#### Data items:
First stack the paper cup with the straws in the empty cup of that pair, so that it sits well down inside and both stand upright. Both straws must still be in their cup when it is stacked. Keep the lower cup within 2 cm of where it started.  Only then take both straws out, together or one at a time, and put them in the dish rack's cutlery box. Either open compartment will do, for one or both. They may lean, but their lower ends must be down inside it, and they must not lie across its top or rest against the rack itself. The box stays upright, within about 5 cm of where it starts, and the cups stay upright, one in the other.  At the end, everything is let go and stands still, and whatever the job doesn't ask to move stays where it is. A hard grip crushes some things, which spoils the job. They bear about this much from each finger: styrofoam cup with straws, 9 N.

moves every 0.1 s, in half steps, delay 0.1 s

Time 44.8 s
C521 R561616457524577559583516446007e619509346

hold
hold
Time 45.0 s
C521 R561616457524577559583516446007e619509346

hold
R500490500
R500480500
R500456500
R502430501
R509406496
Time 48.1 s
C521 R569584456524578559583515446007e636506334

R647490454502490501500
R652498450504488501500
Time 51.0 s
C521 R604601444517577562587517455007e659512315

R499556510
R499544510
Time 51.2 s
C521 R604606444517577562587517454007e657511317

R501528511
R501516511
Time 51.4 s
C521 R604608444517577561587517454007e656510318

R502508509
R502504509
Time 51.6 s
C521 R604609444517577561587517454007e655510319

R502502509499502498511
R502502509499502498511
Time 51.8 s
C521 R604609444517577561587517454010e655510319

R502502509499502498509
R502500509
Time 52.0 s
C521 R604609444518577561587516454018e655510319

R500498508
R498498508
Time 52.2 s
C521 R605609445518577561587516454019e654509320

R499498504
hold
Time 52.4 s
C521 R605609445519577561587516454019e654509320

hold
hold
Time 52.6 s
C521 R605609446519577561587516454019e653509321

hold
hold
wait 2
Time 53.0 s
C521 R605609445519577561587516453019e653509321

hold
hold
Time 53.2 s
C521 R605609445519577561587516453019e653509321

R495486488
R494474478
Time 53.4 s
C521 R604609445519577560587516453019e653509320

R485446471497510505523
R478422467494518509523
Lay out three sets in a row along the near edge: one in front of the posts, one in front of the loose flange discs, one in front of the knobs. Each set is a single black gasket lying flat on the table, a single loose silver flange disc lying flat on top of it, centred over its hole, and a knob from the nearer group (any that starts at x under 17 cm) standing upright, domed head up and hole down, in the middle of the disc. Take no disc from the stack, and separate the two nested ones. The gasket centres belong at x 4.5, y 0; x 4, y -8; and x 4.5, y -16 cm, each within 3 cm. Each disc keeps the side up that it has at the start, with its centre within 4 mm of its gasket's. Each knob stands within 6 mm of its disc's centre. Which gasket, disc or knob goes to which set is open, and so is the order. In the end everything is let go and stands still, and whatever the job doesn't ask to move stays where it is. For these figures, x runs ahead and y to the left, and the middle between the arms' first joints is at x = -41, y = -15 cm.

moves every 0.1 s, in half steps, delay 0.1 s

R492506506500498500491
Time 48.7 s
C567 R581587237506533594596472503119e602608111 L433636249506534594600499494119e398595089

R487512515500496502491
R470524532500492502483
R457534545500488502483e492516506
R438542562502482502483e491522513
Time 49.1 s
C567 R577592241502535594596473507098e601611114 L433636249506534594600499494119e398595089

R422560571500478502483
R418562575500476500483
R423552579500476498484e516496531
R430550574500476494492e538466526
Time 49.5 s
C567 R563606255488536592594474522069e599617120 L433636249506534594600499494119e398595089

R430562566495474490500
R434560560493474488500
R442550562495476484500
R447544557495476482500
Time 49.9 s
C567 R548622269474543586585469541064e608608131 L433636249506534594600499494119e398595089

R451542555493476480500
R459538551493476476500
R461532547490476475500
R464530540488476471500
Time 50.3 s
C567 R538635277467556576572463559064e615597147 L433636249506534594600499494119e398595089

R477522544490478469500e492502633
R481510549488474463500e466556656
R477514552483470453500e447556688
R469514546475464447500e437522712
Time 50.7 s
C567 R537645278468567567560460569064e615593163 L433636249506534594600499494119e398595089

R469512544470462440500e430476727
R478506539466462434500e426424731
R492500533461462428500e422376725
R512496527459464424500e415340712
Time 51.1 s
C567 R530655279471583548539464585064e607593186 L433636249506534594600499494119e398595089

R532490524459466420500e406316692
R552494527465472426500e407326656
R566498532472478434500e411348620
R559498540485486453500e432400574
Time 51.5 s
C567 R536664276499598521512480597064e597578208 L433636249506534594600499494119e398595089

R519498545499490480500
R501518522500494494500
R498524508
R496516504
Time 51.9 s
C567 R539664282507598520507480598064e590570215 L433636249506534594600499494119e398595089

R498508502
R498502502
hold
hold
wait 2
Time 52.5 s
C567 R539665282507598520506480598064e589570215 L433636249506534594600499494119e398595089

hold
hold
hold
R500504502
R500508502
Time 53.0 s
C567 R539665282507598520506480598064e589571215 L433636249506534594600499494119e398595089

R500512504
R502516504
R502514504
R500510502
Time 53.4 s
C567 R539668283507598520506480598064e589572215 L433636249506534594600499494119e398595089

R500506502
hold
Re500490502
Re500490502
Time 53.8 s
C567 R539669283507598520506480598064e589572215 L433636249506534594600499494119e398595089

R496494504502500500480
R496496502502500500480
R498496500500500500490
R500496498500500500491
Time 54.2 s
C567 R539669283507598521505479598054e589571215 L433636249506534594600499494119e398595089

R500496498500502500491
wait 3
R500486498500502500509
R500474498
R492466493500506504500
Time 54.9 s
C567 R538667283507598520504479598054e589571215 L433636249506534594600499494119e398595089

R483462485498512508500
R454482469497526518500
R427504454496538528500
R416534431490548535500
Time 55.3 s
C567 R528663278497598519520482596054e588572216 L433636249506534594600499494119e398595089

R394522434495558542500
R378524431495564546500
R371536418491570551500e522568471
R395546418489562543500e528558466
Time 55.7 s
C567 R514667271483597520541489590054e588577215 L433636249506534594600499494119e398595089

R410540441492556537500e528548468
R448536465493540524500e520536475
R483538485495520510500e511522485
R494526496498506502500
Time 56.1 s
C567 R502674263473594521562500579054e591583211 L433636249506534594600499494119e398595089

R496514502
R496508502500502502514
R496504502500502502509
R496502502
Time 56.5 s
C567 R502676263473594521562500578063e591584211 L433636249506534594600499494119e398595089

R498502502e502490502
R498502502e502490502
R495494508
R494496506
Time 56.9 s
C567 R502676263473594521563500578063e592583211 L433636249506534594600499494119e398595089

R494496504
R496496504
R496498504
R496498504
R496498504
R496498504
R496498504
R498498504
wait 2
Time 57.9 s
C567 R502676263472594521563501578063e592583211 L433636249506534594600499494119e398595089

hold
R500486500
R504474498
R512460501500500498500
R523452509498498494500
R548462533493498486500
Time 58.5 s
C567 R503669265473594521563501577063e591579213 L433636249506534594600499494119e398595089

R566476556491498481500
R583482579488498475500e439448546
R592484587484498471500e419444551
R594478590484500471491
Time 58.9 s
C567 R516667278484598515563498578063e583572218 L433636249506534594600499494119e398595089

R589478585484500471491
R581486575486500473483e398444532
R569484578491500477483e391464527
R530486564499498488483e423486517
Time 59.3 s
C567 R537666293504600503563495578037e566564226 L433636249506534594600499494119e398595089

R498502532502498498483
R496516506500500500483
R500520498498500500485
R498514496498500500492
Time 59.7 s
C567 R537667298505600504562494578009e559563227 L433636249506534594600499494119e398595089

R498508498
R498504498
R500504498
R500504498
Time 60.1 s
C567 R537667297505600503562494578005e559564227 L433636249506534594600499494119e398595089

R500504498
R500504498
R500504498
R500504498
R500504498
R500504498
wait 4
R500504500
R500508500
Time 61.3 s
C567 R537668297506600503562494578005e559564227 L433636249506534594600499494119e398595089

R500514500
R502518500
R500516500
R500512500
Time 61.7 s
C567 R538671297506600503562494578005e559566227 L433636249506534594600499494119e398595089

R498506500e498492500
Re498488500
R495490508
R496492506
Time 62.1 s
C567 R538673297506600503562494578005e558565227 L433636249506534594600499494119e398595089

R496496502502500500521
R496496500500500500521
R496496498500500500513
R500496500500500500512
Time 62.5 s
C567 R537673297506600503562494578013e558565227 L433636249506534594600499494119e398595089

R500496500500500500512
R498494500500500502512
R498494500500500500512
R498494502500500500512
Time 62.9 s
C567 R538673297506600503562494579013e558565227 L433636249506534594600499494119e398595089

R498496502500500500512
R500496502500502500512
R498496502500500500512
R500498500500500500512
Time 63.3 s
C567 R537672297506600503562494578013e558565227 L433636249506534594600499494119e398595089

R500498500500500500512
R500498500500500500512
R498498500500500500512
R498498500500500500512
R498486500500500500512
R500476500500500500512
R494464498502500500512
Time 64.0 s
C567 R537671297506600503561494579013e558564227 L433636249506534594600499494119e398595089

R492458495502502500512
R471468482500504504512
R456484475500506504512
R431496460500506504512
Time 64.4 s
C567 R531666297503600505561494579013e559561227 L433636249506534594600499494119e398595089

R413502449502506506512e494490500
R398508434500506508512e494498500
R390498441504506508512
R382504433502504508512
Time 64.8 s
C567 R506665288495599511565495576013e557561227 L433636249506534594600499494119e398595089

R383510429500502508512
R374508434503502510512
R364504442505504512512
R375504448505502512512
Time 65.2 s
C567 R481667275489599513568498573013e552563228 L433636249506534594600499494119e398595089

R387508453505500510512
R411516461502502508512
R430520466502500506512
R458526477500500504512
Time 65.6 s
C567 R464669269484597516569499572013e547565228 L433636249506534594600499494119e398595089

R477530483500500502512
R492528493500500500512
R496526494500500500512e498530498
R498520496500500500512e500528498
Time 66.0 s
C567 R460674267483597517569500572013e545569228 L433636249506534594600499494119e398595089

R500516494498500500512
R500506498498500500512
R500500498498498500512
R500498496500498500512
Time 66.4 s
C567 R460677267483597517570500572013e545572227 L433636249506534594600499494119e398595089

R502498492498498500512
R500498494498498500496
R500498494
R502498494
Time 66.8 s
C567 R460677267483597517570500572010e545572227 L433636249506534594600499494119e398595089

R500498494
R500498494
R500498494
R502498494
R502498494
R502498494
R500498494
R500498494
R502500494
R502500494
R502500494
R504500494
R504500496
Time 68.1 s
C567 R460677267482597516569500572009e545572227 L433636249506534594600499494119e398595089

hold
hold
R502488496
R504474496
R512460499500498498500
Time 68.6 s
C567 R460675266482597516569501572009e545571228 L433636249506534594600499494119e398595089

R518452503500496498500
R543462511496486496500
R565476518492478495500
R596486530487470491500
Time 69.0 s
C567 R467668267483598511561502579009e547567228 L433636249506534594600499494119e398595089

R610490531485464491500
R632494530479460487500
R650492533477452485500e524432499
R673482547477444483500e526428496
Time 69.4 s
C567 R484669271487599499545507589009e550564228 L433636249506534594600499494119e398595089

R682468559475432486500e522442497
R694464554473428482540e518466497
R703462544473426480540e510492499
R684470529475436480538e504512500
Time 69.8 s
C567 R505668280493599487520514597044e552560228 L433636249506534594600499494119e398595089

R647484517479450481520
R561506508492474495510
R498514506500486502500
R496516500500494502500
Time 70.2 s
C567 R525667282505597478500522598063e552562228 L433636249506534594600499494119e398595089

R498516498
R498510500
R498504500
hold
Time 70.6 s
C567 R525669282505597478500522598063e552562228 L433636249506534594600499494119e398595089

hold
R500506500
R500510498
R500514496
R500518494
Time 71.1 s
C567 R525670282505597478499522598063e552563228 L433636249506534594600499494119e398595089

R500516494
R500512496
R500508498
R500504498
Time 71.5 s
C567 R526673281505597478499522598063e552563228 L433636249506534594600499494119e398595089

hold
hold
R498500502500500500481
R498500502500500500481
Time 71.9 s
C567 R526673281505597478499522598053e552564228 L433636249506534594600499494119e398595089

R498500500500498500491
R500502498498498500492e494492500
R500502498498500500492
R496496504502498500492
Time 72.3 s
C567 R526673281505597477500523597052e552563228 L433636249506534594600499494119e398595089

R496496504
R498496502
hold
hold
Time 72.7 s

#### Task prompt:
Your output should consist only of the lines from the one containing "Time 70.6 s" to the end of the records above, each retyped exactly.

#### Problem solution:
Time 70.6 s
C567 R525669282505597478500522598063e552562228 L433636249506534594600499494119e398595089

hold
R500506500
R500510498
R500514496
R500518494
Time 71.1 s
C567 R525670282505597478499522598063e552563228 L433636249506534594600499494119e398595089

R500516494
R500512496
R500508498
R500504498
Time 71.5 s
C567 R526673281505597478499522598063e552563228 L433636249506534594600499494119e398595089

hold
hold
R498500502500500500481
R498500502500500500481
Time 71.9 s
C567 R526673281505597478499522598053e552564228 L433636249506534594600499494119e398595089

R498500500500498500491
R500502498498498500492e494492500
R500502498498500500492
R496496504502498500492
Time 72.3 s
C567 R526673281505597477500523597052e552563228 L433636249506534594600499494119e398595089

R496496504
R498496502
hold
hold
Time 72.7 s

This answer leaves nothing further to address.